Will Tysons halfway plan bolster or doom the future city?


David Alpert of Greater Greater Washington brings us this story on the future of Tysons Corner.  Tysons is in many ways the poster-boy for post-war American suburbia.  Even PBS has noted it’s car-dependent, highway-oriented state.  Pedestrians in Tysons are taking their lives into their hands.  The city is made up of single-use office towers, strip shopping centers, tract housing, and parking, parking, parking.  Fortunately, Tysons’ local leaders are aware of the changing market conditions pointing toward mixed use development, and they are trying to fix their city.  Fairfax County has produced Transforming Tysons, a document that is still being revised that will guide more pedestrian-scaled development, focused on Tysons’ four Metro stops and tapering down to the surrounding low-density development.

Traffic engineers don’t believe that the plan will work, and are advocating expanded freeway facilities.  But Washington has ample examples, the District in particular, of how wrong traffic engineers could be.  According to their models, DC couldn’t be built today.  This and other debate has encouraged Planning Commissioner Walter Alcorn to propose that 3/4 of the proposed density be built in the next 20 years instead of building 100% in the next 40 years, as well as eliminating density maximums in favor of having the Board of Supervisors analyze every proposal in turn.  The Sierra Club endorsed Alcorn’s plan, hoping that the shorter time frame will encourage that the necessary transit upgrades to the periphery of the city are built.  The Audubon Society, on the other hand, wants the complete plan.  Stella Koch of Audubon said, “This plan must be implemented as a whole or it falls apart.
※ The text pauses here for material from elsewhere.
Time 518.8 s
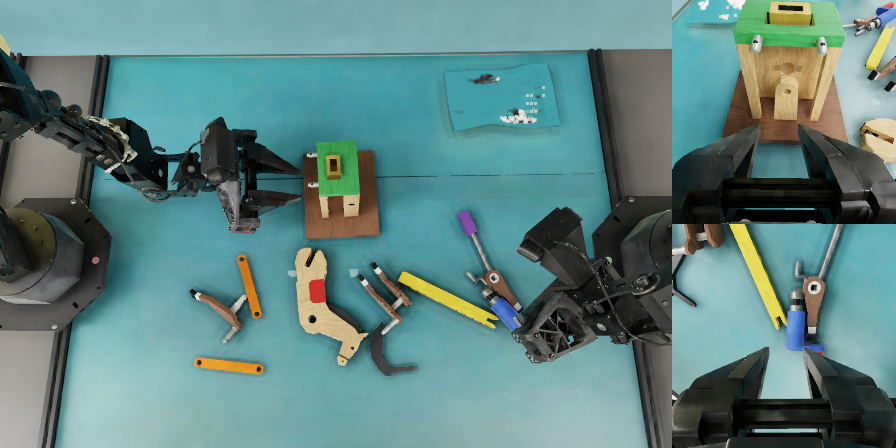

Without the internal grid of streets, transportation inside of Tysons does not work. Without an integrated network of sidewalks and paths, and inviting shops and storefronts, people do not want to walk to destinations. The Tysons Vision must be implemented as a whole.”

Also agitating the process are landowners in the non-transit-oriented areas.  Many have been waiting on the plan to be finished, and some people are worried that these land owners may just up and build a strip mall instead of waiting for pedestrian-friendly guidelines.  If Alcorn’s plan is implemented, it could hurt the county’s ability to pay for necessary amenities, such as the improved street grid, storm water system, transit, and streetscapes.  The plan also opens up the possibility of the plan being compromised a little bit more for every project.  By doing it all at once, it’s easier for elected officials to do what is right for the largest number and not be swayed by NIMBYs.  Tysons should work to avoid the evenly spread, low density development of nearby failures such as Gaithersburg‘s Science City.  This type of development is hard because instead of trying to build a city from green fields like Washington was, Tysons is trying to build it out of an existing framework of suburban sprawl.  Development happens fast today, and if the leaders of Tysons don’t get this plan figured out quick, they may have a few thousand more acres of strip malls to deal with.